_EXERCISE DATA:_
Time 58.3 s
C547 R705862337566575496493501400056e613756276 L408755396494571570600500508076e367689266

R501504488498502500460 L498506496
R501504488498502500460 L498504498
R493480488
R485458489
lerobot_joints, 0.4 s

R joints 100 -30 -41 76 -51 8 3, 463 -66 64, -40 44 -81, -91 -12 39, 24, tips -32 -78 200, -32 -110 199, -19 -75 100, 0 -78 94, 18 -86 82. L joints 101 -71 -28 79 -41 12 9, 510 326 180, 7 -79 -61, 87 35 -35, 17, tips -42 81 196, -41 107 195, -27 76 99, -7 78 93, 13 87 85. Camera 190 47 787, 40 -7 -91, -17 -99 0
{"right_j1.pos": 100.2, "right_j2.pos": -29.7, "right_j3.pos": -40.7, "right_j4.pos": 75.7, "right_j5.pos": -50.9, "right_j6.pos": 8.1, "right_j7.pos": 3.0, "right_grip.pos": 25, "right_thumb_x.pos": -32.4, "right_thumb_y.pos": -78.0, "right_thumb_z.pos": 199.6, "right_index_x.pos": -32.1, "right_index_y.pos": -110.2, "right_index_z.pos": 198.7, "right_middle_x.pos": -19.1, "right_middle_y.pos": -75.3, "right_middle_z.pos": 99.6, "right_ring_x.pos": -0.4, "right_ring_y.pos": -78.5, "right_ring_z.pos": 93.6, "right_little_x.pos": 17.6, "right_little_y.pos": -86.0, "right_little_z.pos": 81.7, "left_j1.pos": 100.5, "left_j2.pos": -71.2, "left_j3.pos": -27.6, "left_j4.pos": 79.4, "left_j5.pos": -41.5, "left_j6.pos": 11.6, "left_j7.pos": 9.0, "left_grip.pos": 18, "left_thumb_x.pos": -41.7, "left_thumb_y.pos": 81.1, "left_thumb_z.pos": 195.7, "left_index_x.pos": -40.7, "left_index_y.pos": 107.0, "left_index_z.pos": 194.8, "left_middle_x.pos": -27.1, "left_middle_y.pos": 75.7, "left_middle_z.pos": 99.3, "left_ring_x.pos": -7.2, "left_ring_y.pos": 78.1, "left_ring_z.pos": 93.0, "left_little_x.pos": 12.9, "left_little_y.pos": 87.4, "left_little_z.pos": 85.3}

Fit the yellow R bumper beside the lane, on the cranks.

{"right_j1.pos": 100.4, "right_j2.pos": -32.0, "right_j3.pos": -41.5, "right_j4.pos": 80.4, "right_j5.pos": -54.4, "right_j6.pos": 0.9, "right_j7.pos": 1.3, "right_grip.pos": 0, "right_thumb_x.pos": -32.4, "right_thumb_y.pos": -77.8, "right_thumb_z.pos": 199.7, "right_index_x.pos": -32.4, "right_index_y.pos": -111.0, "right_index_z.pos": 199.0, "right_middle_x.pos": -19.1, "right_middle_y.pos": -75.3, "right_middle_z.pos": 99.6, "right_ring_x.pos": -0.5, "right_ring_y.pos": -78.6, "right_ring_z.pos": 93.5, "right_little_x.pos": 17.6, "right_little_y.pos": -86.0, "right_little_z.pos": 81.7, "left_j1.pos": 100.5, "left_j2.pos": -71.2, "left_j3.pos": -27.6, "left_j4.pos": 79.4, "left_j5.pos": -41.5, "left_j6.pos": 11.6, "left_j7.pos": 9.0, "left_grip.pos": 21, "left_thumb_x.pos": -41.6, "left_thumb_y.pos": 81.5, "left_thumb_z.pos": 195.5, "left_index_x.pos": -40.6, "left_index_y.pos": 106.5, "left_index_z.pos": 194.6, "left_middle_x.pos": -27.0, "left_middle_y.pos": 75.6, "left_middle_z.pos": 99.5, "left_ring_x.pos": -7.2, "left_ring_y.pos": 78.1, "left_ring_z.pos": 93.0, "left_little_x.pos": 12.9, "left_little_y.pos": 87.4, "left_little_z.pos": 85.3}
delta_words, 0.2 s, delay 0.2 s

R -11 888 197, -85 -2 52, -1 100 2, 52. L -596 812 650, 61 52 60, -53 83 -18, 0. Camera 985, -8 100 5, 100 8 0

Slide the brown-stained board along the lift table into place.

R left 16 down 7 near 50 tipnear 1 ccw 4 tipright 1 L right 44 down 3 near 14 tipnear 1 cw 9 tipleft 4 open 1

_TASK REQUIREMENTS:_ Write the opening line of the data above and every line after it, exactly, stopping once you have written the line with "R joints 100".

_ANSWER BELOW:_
Time 58.3 s
C547 R705862337566575496493501400056e613756276 L408755396494571570600500508076e367689266

R501504488498502500460 L498506496
R501504488498502500460 L498504498
R493480488
R485458489
lerobot_joints, 0.4 s

R joints 100 -30 -41 76 -51 8 3, 463 -66 64, -40 44 -81, -91 -12 39, 24, tips -32 -78 200, -32 -110 199, -19 -75 100, 0 -78 94, 18 -86 82. L joints 101 -71 -28 79 -41 12 9, 510 326 180, 7 -79 -61, 87 35 -35, 17, tips -42 81 196, -41 107 195, -27 76 99, -7 78 93, 13 87 85. Camera 190 47 787, 40 -7 -91, -17 -99 0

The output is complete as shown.